Surviving the Holidays After Adopting

The arrival of a new baby during the holiday time can be overwhelming for new parents—here's how to have a sane season.

Surviving the Holidays After Adopting a Baby

Holidays hold the promise of warm, happy times with family and friends. But they also bring stressful moments, overpacked schedules, short tempers, and old family disagreements. Likewise, a new infant in the family brings much joy, but also new roles and responsibilities, and, usually, way too little sleep. And when a new baby’s arrival coincides with the holidays, how is a new family to survive?

Staying Healthy

Your first priorities are to meet your baby’s physical and emotional needs, to spend time together developing strong attachments, and to get enough sleep to keep everybody going.

The winter holidays usher in flu season. Frequent hand-washing is the best line of defense, and people with respiratory symptoms and fever should stay home. Very young infants are especially vulnerable, and should not be passed around through crowds of adults eager to hold them. Children six months or older should get the regular flu vaccine, as well as a “swine flu” vaccine, if it is available.

If you are, or your child is, feeling too sleep-deprived or overwhelmed to participate in an event, or if the thought of going somewhere brings more stress than excitement, don’t hesitate to opt out this year. Even if your child is not a newborn, she still needs nesting time with you. Traditions that are truly important will survive your absence for one year, and you and your child will enjoy them more next year, as your child grows into your circle of loving family and friends.

Prioritizing Attachment

While it is wonderful for a newly adopted child to be welcomed into an extended family and included in family traditions, it is also important to monitor a child’s comfort level, and be able to retreat if she shows signs of being overwhelmed. Some children will misbehave when overwhelmed, or become very clingy. Others hide, or return to self-soothing behaviors. Plan to attend busy gatherings for short times, and be ready to leave early if your new child shows signs of being overloaded.
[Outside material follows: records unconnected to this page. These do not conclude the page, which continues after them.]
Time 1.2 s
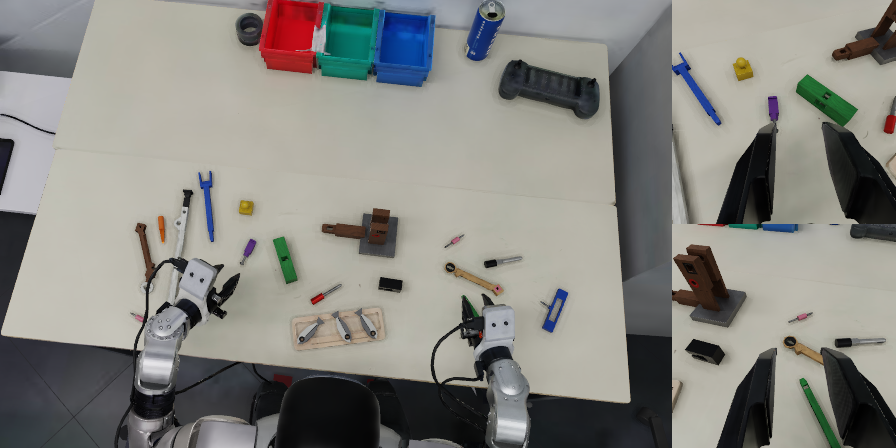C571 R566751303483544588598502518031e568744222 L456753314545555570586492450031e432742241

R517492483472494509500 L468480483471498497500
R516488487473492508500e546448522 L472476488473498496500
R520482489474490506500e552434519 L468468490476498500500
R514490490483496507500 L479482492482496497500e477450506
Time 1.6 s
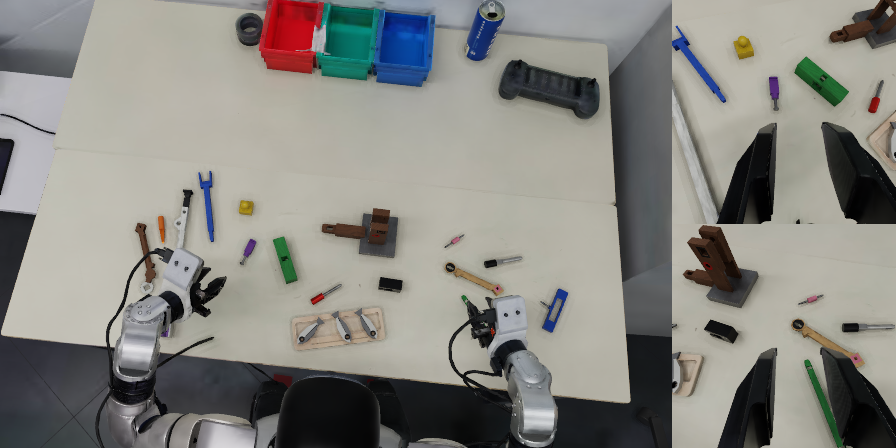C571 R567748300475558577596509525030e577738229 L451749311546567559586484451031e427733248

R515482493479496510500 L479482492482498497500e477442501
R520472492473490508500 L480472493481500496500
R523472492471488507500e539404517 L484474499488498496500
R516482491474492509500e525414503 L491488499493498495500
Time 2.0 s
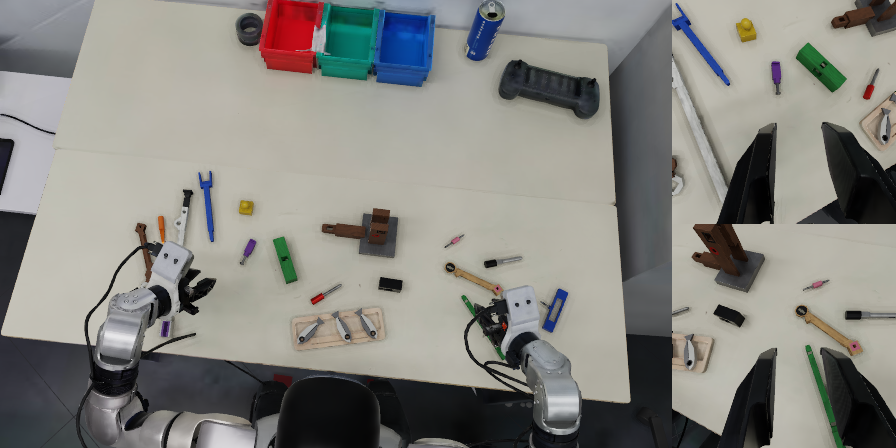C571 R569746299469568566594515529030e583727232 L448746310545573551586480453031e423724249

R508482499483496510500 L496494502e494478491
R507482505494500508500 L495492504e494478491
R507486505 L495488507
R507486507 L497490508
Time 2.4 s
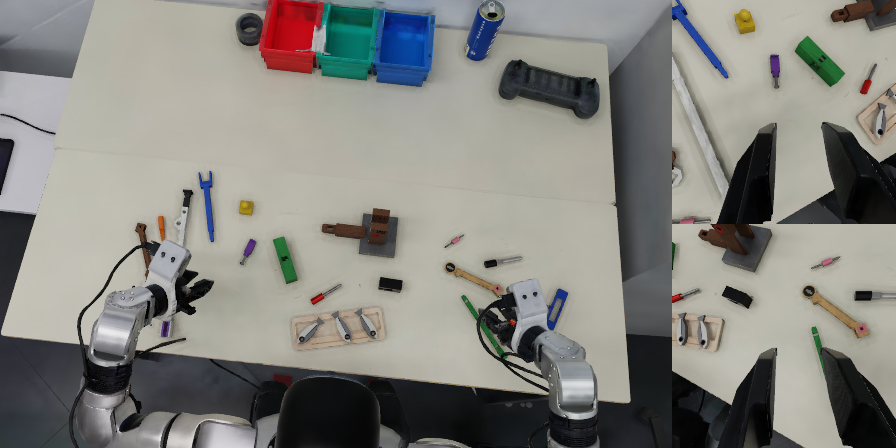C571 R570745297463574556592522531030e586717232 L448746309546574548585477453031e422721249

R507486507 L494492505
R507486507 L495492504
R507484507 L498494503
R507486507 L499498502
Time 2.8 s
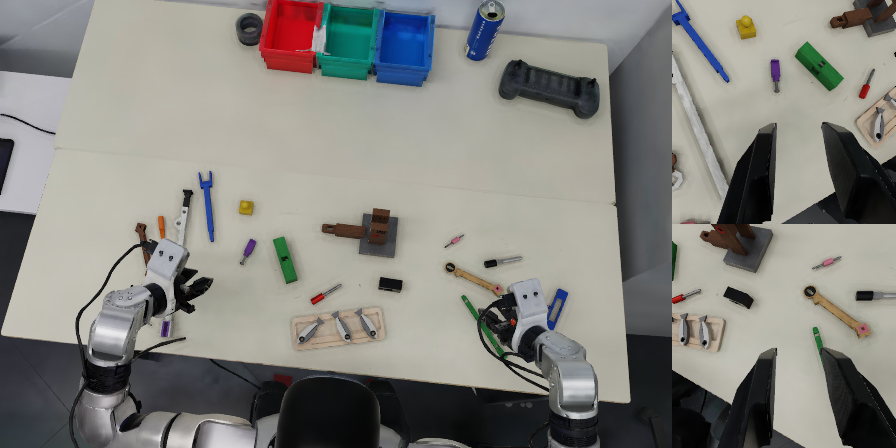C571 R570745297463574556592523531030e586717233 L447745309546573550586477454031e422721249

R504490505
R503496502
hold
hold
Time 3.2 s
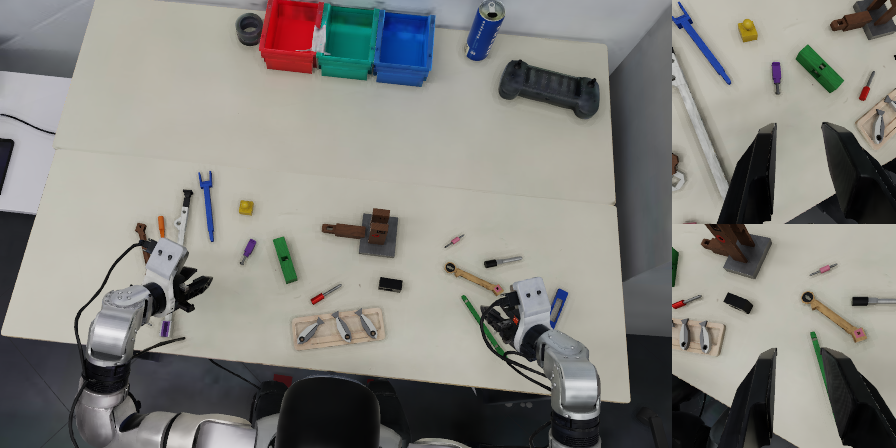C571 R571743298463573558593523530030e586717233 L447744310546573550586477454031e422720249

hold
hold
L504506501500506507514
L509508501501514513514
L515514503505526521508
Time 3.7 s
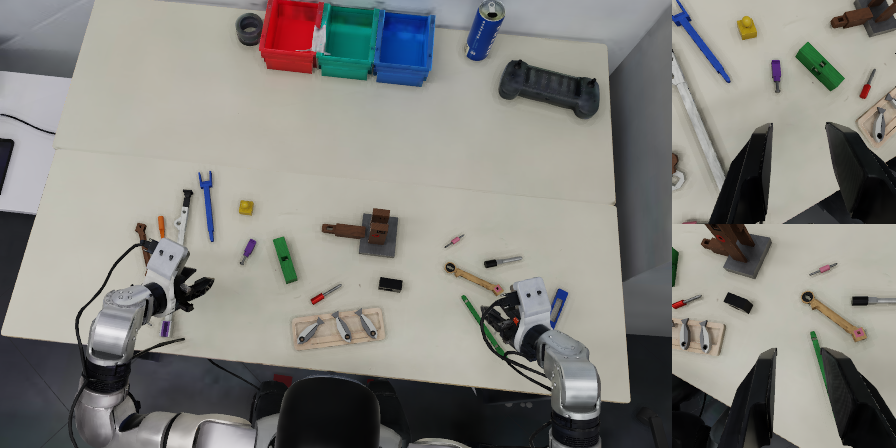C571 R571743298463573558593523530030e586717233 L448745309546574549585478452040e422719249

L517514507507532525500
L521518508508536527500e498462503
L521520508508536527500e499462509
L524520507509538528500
Children who have never known “special” caregivers may seek attention and love from any willing adult, and may want to be the life of the party. While there’s no need to sequester such a child, parents should remember that the primary goal for now is to learn that, in a family, there are “special” adults and “others.” Parents should be the ones to provide food and nurturing. Once she understands that her parents are the best source of safety, nourishment, and fun (developmental psychologists refer to this as granting them the status of “secure base”), she can expand that world to include other family and friends.

Eager relatives may want to shower your child with gifts. This can be overwhelming for a child entering a new world. Instead, ask relatives and friends to give the gift of time—when they fill your refrigerator with casseroles, do some laundry, grocery shopping, or cleaning, they allow you to spend more time with the best gift of all, your new child.